Economic conditions that decrease shipping demand and increase the supply of available tractors and trailers can exert downward pressure on rates and equipment utilization, thereby decreasing asset productivity. The risks associated with these factors are heightened when the United States economy is weakened. Some of the principal risks during such times, which risks we have experienced during prior recessionary periods , are as follows:

we may experience a reduction in overall freight levels, which may impair our asset utilization;
   
certain of our customers may face credit issues and could experience cash flow problems that may lead to payment delays, increased credit risk, bankruptcies, and other financial hardships that could result in even lower freight demand and may require us to increase our allowance for doubtful accounts;
   
freight patterns may change as supply chains are redesigned, resulting in an imbalance between our capacity and our customers' freight demand;
   
customers may solicit bids for freight from multiple trucking companies or select competitors that offer lower rates from among existing choices in an attempt to lower their costs, and we might be forced to lower our rates or lose freight;
   
we may be forced to accept more freight from freight brokers, where freight rates are typically lower, or may be forced to incur more non-revenue miles to obtain loads; and
   
lack of access to current sources of credit or lack of lender access to capital, leading to an inability to secure credit financing on satisfactory terms, or at all.

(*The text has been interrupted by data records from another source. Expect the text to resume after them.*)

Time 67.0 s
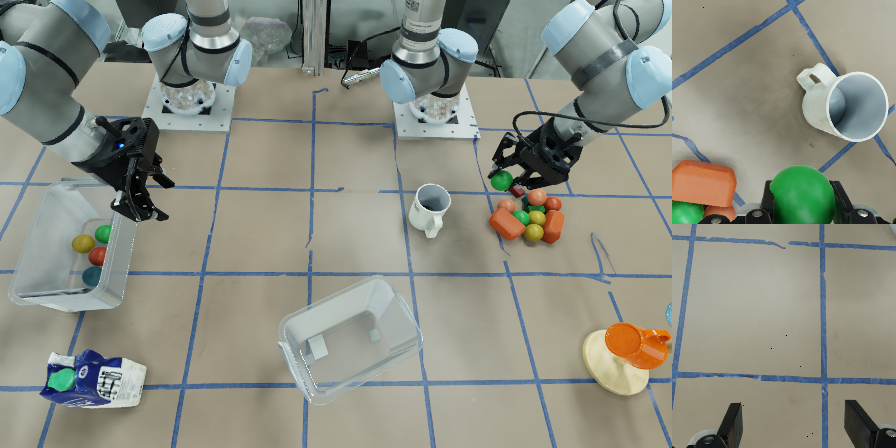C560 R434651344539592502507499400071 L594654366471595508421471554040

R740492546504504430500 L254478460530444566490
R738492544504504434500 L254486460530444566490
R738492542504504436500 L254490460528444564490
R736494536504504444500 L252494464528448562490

We are subject to cost increases that are outside our control that could materially reduce our profitability if we are unable to increase our rates sufficiently.  Such cost increases include, but are not limited to, increases in fuel and energy prices, driver and office employee wages, purchased transportation costs, taxes, interest rates, tolls, license and registration fees, insurance premiums and claims, revenue equipment and related maintenance, tires and other components, and healthcare and other benefits for our employees.  We could be affected by strikes or other work stoppages at our service centers or at customer, port, border, or other shipping locations.  Further, we may not be able to appropriately adjust our costs and staffing levels to changing market demands. In periods of rapid change, it is more difficult to match our staffing level to our business needs.
 
 
Changing impacts of regulatory measures could impair our operating efficiency and productivity, decrease our operating revenues and profitability, and result in higher operating costs.  In addition, declines in the resale value of revenue equipment can also affect our profitability and cash flows. From time to time, various U.S. federal, state, or local taxes are also increased, including taxes on fuels. We cannot predict whether, or in what form, any such increase applicable to us will be enacted, but such an increase could adversely affect our results of operations and profitability.

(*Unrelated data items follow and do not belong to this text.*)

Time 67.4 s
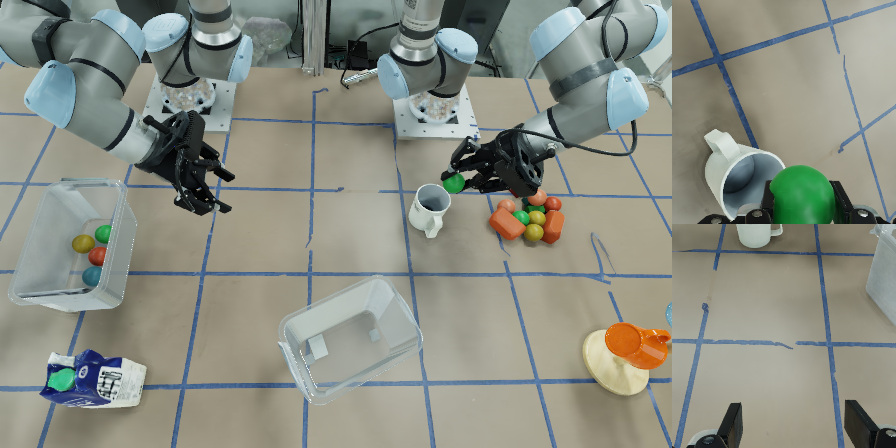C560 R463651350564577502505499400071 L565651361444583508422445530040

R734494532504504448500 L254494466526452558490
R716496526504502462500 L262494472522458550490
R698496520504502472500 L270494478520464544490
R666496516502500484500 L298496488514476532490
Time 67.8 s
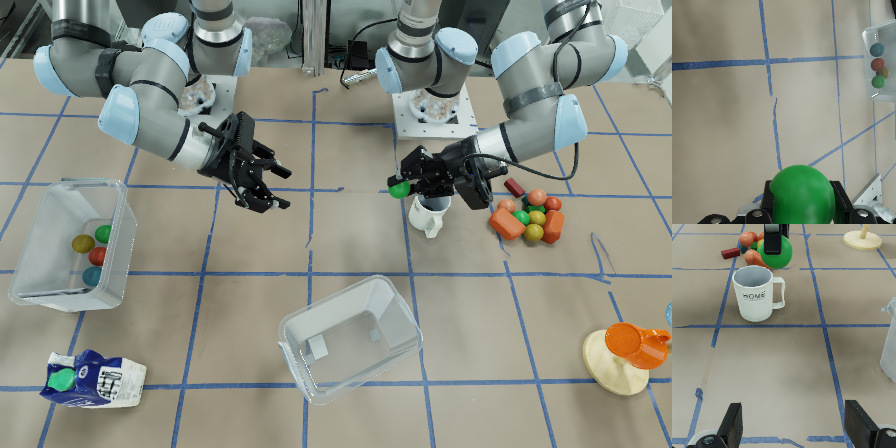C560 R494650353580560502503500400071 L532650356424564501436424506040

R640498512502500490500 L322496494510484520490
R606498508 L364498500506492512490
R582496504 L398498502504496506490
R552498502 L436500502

In addition, we cannot predict future economic conditions, fuel price fluctuations, or how consumer confidence could be affected by actual or threatened armed conflicts or terrorist attacks, government efforts to combat terrorism, military action against a foreign state or group located in a foreign state, or heightened security requirements. Enhanced security measures in connection with such events could impair our operating efficiency and productivity and result in higher operating costs.

We may not be successful in achieving our strategic plan.

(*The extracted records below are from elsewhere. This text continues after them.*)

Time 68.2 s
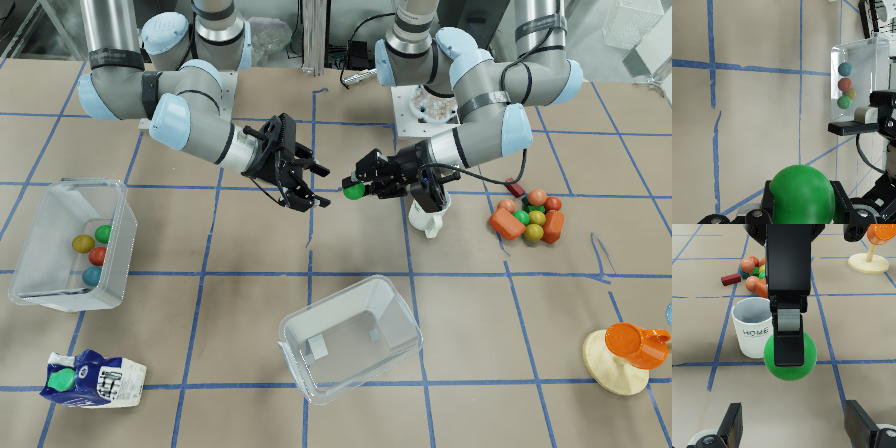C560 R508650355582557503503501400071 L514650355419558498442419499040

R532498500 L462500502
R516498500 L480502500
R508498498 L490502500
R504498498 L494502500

Our current strategic plan includes instilling an enterprise-wide culture, allocating our available capital toward business units we expect to generate acceptable returns, improving the career and experience of our professional drivers, offering our customers significant value in markets and sectors where we can make a difference, and effectively managing the risks associated with our business.  To this end, several of our initiatives include growing our expedited dry van and temperature-controlled teams, increasing the number of tractors and trailers allocated toward dedicated contract operations in targeted markets, effectively managing the attraction, development, and retention of qualified drivers, capitalizing on our enterprise management system including improving the performance at SRT , our most recent (and final) subsidiary to implement this technology, and continuing to manage our exposures to fluctuations in fuel prices, claims, interest rates, used tractor prices, and other potentially volatile expenses through a variety of hedging, insurance, contractual, and other methods.   Such initiatives will require time, management and financial resources, changes in our operations and sales functions, and monitoring and implementation of technology.  We may be unable to effectively and successfully implement, or achieve sustainable improvement from, our strategic plan and initiatives or achieve these objectives.  In addition,   our operating margins could   be adversely affected by future changes in and expansion of our business, including the expected expansion of expedited dry van and temperature-controlled teams. Further, our operating results may be negatively affected by a failure to further penetrate our existing customer base, cross-sell our services, pursue new customer opportunities, or manage the operations and expenses of new or growing services. There is no assurance that we will be successful in achieving our strategic plan and initiatives.  If we are unsuccessful in implementing our strategic plan and initiatives, our financial condition, results of operations, and cash flows could be adversely affected.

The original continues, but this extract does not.